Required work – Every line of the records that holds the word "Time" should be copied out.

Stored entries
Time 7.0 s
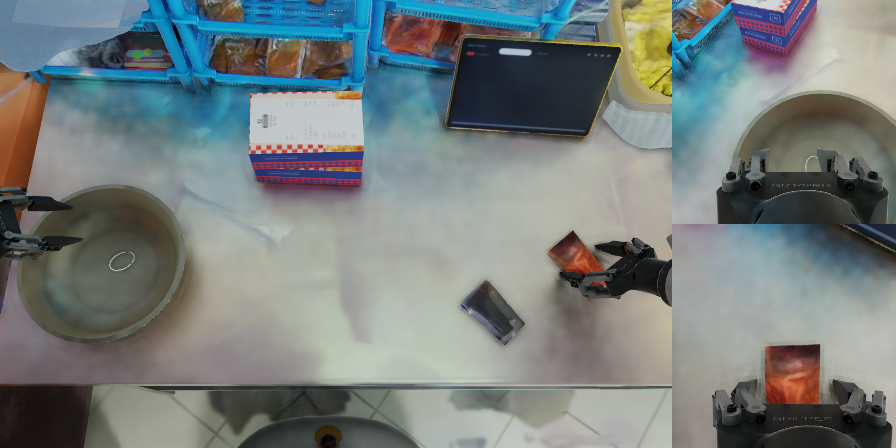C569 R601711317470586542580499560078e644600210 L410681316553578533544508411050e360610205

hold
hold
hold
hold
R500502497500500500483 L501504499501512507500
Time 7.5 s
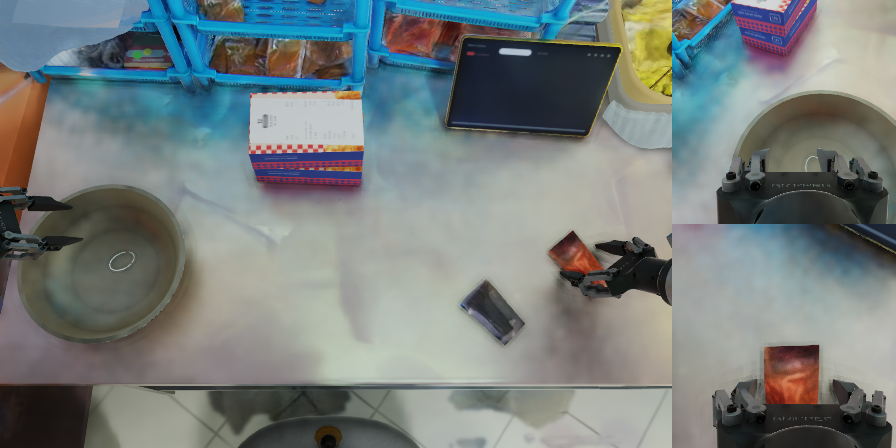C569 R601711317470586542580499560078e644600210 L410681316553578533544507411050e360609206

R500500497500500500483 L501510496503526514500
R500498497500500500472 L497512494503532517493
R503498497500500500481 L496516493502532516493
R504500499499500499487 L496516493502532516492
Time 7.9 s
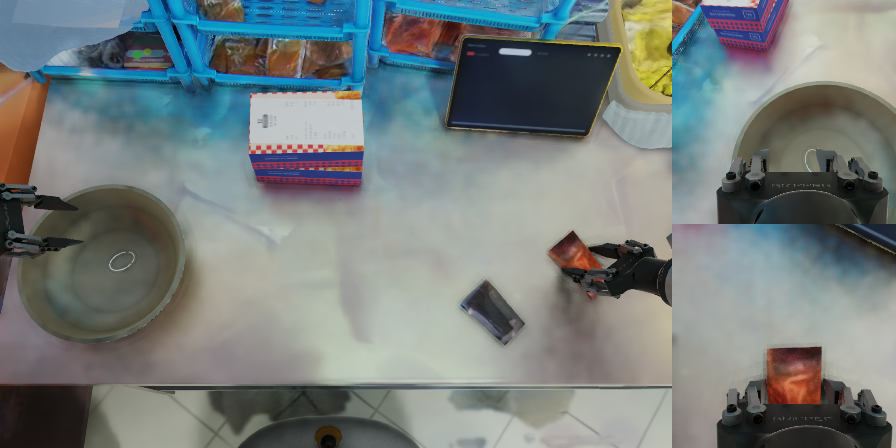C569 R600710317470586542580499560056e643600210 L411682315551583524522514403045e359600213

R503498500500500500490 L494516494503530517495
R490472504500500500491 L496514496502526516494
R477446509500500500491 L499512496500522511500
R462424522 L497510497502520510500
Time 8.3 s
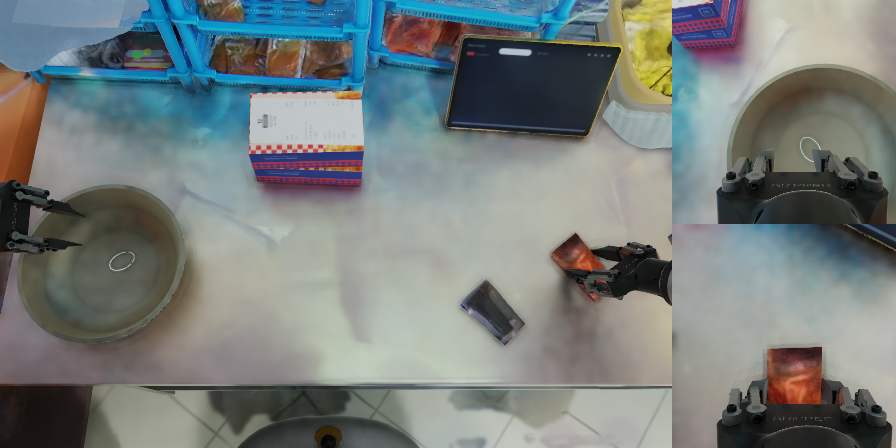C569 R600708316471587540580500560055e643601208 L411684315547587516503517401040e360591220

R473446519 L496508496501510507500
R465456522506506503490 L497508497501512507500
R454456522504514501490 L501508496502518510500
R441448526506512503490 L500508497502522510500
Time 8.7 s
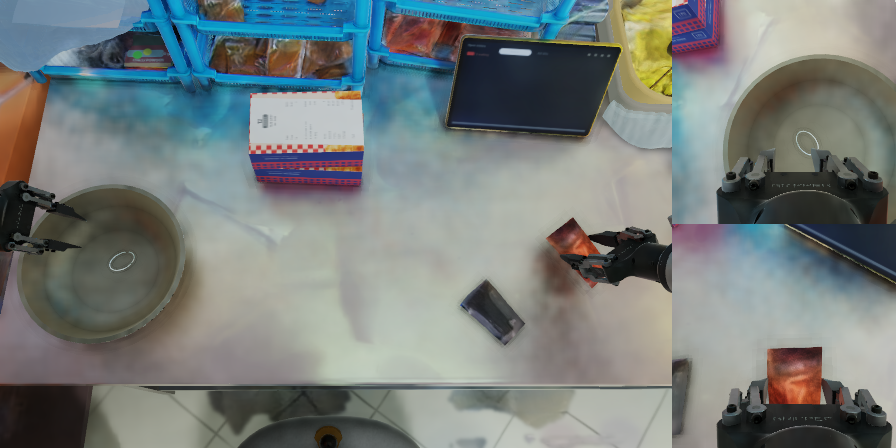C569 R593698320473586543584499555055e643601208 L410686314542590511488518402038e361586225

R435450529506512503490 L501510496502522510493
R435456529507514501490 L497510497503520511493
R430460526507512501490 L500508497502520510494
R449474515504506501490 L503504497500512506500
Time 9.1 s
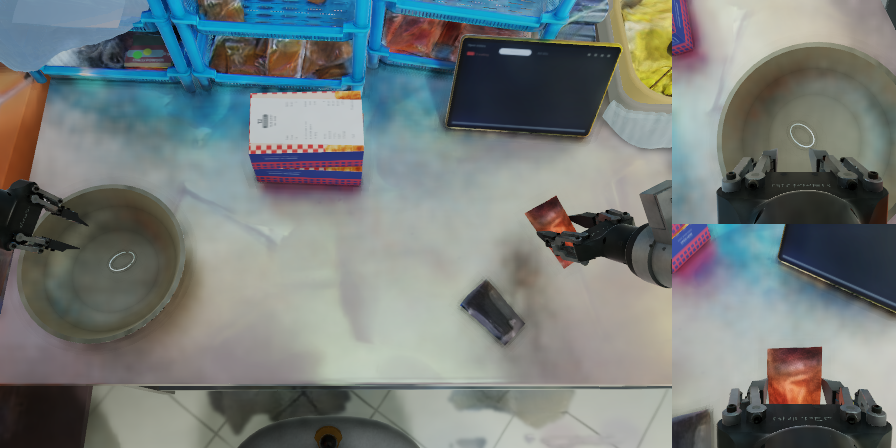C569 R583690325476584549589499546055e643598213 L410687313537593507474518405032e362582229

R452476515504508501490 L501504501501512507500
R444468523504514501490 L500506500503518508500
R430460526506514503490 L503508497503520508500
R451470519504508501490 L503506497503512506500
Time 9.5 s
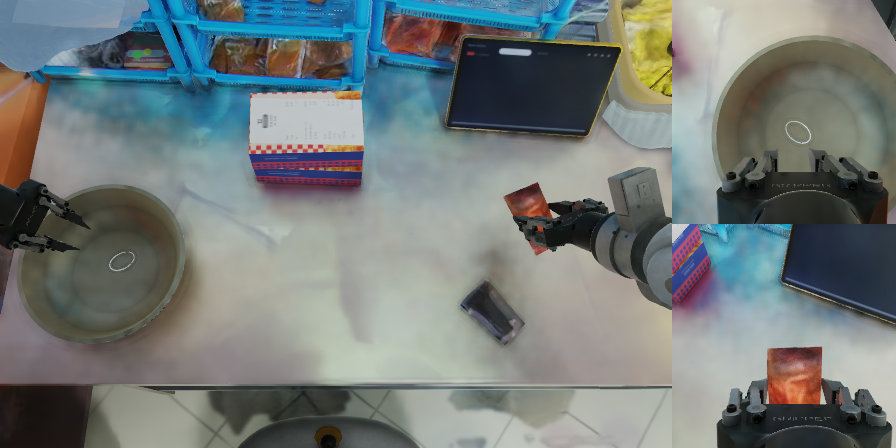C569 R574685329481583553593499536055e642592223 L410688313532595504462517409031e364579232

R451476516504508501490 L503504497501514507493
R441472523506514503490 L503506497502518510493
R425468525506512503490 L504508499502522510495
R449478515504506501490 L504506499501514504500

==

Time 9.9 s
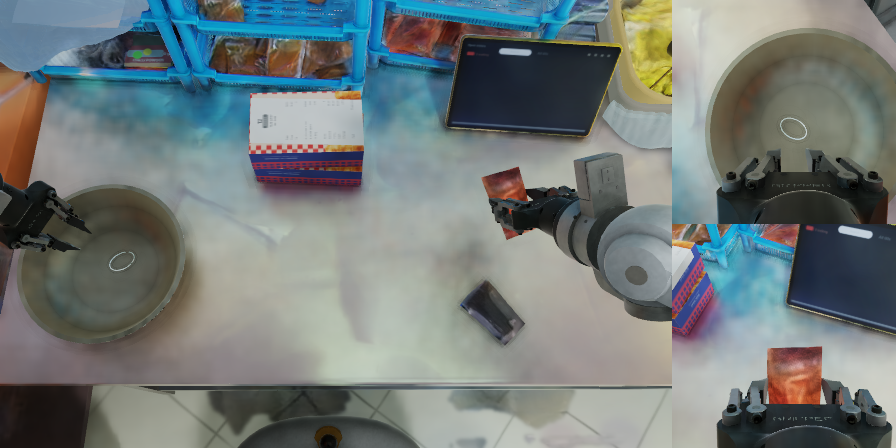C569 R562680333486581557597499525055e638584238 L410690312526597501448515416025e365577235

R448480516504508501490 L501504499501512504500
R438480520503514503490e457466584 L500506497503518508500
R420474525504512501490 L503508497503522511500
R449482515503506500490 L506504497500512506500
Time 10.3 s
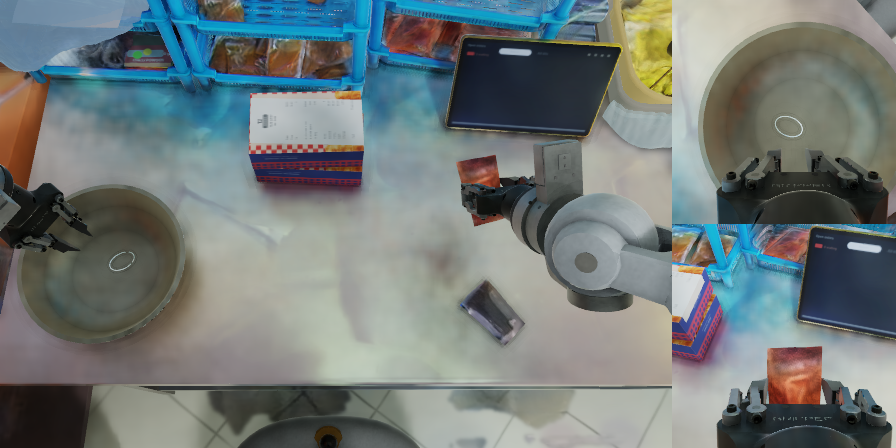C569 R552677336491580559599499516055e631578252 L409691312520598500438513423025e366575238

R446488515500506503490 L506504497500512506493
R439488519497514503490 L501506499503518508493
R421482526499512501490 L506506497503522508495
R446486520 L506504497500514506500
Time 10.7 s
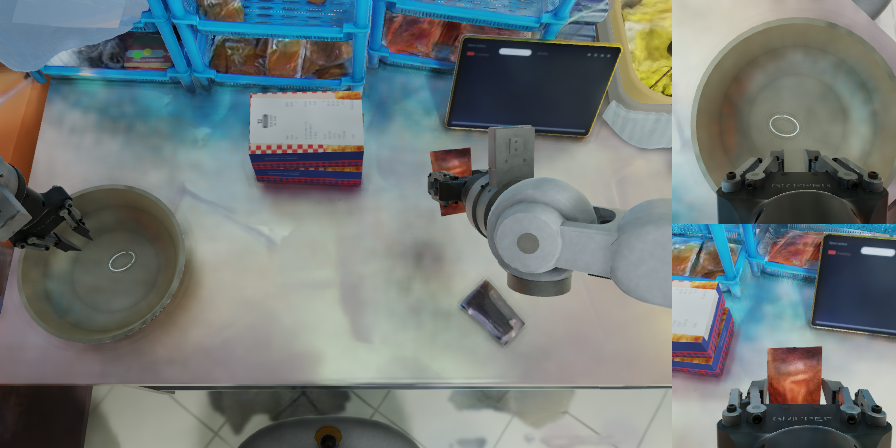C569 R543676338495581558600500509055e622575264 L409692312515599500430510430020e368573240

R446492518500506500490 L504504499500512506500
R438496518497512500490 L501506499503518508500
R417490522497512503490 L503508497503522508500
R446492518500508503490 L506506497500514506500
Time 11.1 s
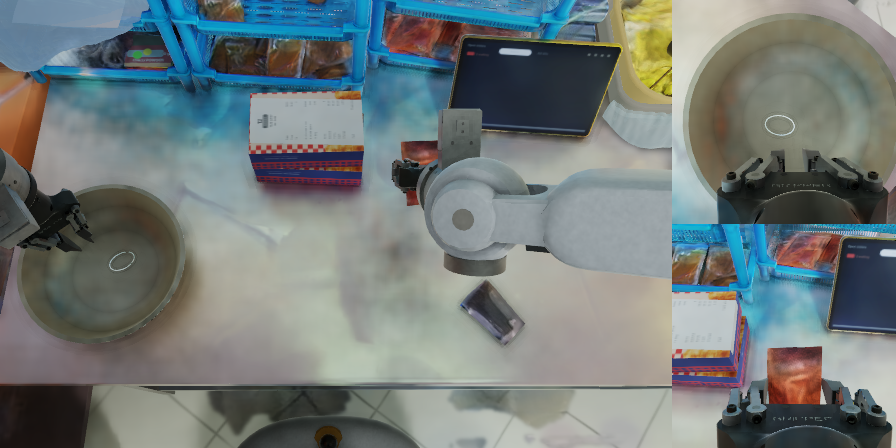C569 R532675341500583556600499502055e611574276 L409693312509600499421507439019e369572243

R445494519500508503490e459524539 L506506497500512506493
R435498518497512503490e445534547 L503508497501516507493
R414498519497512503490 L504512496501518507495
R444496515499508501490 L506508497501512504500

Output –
Time 7.0 s
Time 7.5 s
Time 7.9 s
Time 8.3 s
Time 8.7 s
Time 9.1 s
Time 9.5 s
Time 9.9 s
Time 10.3 s
Time 10.7 s
Time 11.1 s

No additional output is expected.